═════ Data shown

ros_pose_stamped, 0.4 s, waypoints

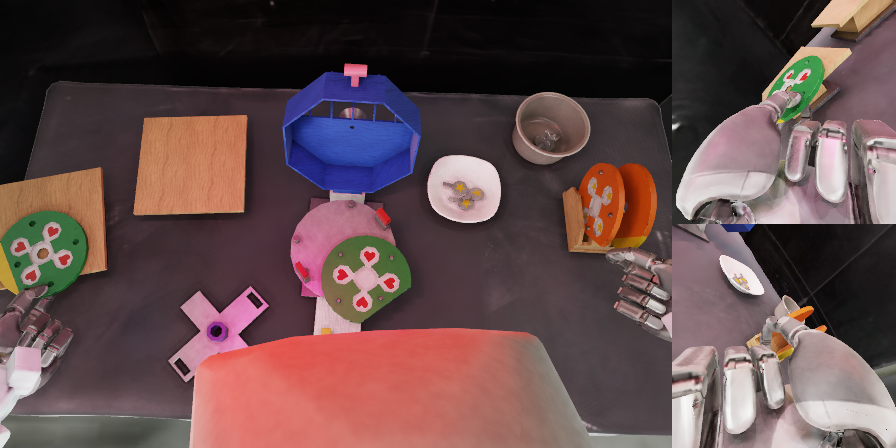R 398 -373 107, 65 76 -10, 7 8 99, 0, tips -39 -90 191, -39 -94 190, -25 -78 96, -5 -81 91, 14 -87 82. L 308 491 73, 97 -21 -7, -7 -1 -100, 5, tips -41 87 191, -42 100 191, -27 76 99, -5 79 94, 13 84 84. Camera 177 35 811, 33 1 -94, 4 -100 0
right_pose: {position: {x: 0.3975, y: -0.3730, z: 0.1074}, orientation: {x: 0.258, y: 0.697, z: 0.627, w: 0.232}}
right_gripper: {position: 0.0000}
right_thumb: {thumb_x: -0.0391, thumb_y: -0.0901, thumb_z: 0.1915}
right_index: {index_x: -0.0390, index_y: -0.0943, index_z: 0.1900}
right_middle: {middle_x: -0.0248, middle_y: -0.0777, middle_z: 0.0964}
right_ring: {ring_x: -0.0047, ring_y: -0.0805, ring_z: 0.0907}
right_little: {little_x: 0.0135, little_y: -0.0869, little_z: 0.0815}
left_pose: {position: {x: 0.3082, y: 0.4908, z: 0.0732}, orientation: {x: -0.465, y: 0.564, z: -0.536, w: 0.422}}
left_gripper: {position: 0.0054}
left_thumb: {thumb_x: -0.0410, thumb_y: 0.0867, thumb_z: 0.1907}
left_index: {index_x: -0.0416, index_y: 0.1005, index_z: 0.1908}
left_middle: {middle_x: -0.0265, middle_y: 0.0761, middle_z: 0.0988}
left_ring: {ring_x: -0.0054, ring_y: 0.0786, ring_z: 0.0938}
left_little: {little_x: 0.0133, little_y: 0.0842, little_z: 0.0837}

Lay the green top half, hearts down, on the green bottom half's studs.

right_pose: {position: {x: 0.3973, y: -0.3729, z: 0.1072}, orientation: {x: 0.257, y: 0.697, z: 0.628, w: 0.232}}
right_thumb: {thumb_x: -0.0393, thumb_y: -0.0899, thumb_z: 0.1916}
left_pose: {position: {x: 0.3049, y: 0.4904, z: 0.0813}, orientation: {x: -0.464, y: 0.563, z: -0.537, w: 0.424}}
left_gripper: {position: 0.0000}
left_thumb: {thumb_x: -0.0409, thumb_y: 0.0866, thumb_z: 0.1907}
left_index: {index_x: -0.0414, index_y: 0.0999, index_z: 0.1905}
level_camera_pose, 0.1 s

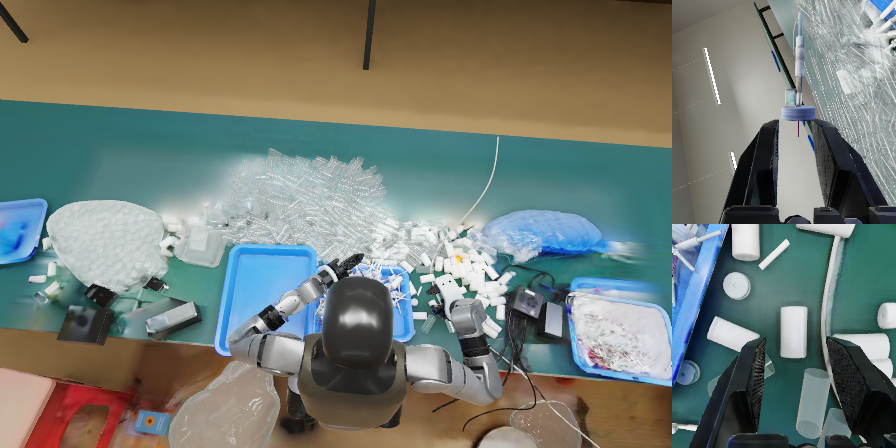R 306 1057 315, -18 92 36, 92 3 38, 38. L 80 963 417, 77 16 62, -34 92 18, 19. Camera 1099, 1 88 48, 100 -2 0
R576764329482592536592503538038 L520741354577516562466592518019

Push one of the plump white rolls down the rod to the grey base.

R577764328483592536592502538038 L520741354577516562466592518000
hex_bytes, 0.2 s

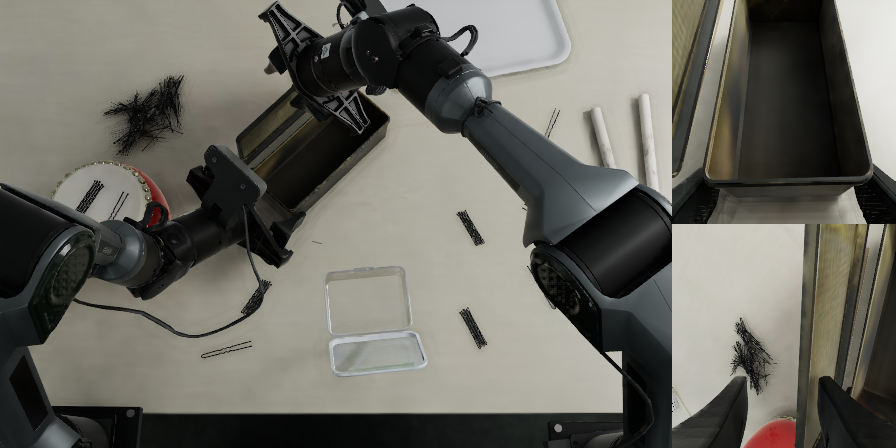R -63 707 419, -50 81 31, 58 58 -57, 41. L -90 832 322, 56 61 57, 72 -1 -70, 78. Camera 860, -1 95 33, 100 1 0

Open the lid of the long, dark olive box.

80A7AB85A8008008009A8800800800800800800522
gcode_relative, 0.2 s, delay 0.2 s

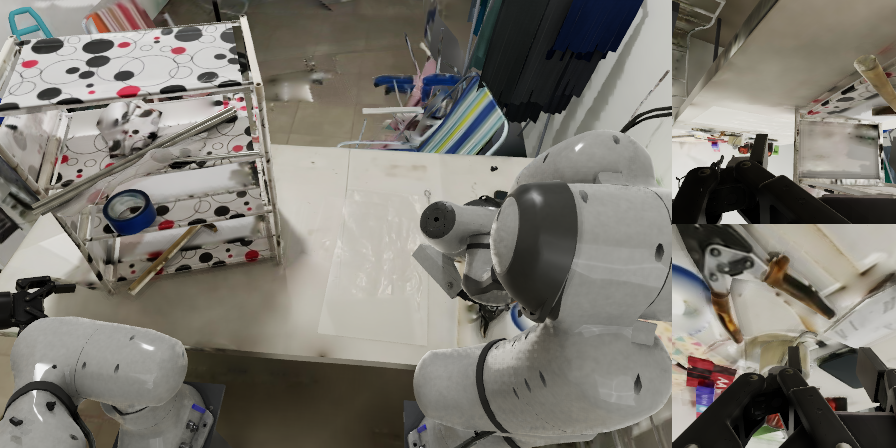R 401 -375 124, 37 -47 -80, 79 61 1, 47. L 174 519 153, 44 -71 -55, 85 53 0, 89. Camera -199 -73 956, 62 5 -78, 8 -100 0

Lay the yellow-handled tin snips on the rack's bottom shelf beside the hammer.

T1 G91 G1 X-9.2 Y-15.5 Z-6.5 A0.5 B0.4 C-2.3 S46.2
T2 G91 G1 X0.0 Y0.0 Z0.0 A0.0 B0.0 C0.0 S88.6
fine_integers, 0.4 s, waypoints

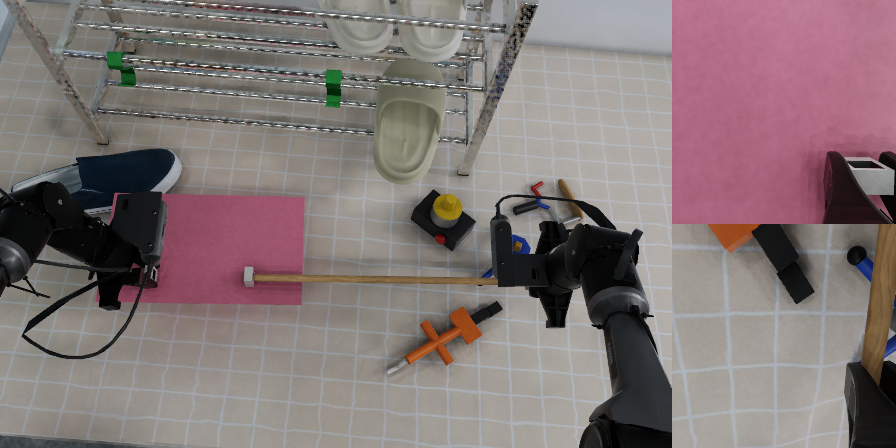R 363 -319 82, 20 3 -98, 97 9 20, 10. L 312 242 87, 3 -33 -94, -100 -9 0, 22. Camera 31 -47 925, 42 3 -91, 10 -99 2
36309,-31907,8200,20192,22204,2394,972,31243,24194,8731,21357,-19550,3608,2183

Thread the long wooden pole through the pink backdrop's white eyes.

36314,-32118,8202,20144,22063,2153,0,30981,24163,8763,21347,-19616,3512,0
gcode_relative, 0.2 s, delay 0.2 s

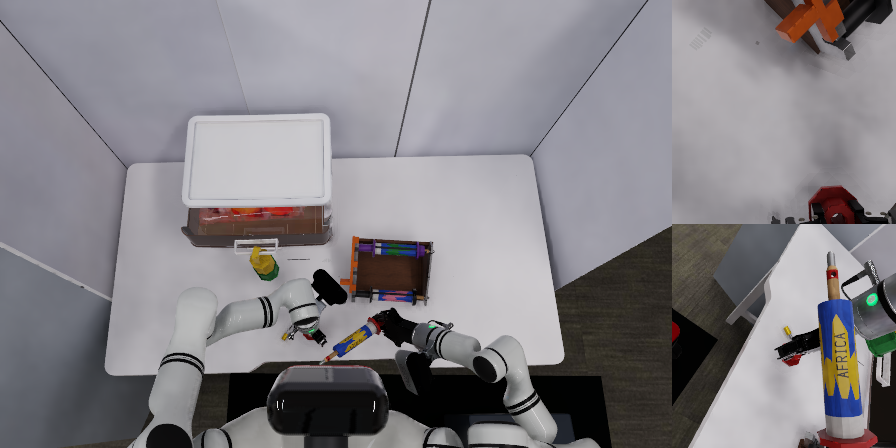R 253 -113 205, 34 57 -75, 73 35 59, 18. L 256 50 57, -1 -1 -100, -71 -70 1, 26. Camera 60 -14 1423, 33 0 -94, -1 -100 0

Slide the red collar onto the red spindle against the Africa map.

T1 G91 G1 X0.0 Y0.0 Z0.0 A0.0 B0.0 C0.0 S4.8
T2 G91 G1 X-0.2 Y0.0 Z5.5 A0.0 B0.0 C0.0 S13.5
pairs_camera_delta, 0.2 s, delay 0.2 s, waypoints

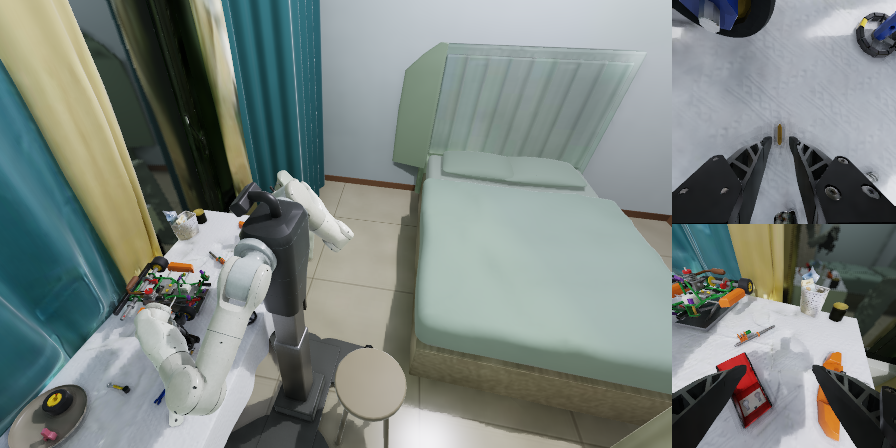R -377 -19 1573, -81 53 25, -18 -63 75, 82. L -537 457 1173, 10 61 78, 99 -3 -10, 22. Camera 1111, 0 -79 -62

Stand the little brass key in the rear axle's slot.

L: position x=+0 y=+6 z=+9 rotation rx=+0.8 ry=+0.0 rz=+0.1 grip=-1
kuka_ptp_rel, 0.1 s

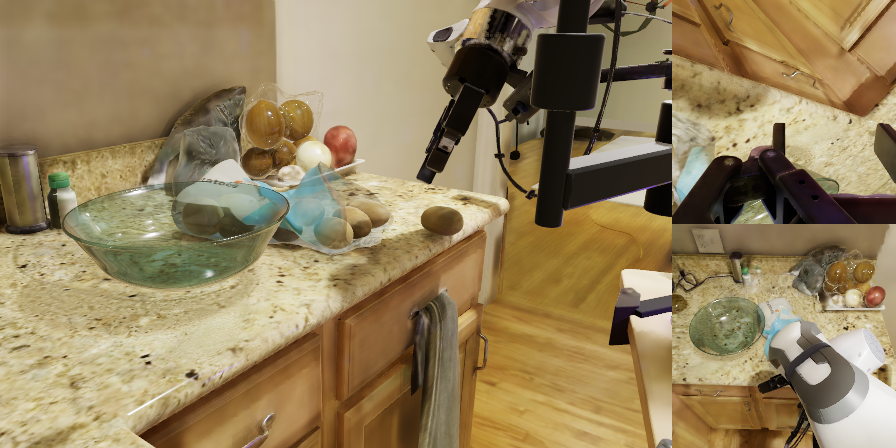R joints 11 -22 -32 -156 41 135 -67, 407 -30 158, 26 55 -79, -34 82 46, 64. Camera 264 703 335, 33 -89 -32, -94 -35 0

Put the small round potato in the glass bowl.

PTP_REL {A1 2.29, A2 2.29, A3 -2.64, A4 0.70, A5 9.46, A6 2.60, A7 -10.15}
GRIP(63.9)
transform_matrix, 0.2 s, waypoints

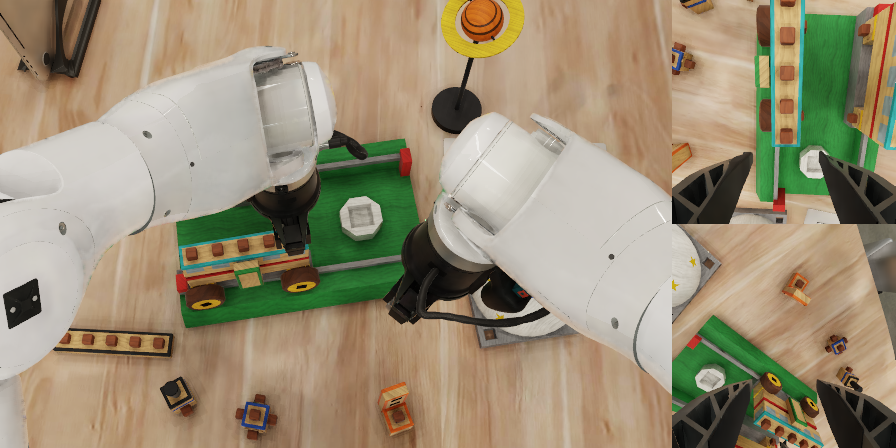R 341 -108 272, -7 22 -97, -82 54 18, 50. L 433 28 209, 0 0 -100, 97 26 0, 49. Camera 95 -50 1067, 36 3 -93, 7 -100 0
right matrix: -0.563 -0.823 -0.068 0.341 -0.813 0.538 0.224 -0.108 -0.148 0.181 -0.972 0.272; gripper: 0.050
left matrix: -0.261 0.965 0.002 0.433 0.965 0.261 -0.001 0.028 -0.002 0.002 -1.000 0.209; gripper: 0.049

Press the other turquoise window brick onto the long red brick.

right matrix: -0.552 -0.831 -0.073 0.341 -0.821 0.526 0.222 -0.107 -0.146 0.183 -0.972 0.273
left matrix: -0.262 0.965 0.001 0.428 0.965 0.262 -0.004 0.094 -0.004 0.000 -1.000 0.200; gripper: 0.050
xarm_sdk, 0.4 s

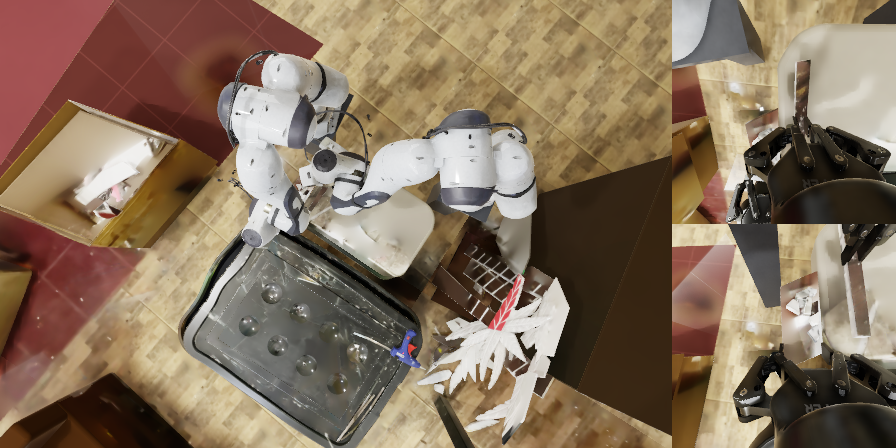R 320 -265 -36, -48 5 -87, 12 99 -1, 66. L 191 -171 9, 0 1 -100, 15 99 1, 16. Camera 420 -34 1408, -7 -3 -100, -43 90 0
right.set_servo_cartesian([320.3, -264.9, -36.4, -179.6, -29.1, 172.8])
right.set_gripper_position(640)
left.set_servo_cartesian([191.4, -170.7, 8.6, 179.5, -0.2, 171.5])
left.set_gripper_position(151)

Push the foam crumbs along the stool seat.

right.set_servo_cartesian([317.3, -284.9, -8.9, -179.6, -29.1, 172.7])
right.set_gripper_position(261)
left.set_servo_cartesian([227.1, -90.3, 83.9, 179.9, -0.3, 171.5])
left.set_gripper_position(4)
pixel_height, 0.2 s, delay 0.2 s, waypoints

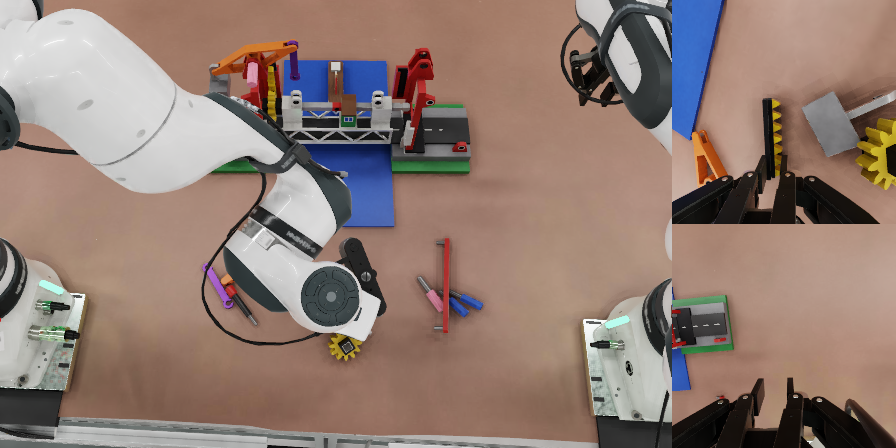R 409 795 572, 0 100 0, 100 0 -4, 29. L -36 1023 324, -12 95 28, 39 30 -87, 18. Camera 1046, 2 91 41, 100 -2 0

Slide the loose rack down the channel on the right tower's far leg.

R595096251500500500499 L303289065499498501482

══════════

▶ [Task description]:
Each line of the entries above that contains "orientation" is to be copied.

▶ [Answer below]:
right_pose: {position: {x: 0.3975, y: -0.3730, z: 0.1074}, orientation: {x: 0.258, y: 0.697, z: 0.627, w: 0.232}}
left_pose: {position: {x: 0.3082, y: 0.4908, z: 0.0732}, orientation: {x: -0.465, y: 0.564, z: -0.536, w: 0.422}}
right_pose: {position: {x: 0.3973, y: -0.3729, z: 0.1072}, orientation: {x: 0.257, y: 0.697, z: 0.628, w: 0.232}}
left_pose: {position: {x: 0.3049, y: 0.4904, z: 0.0813}, orientation: {x: -0.464, y: 0.563, z: -0.537, w: 0.424}}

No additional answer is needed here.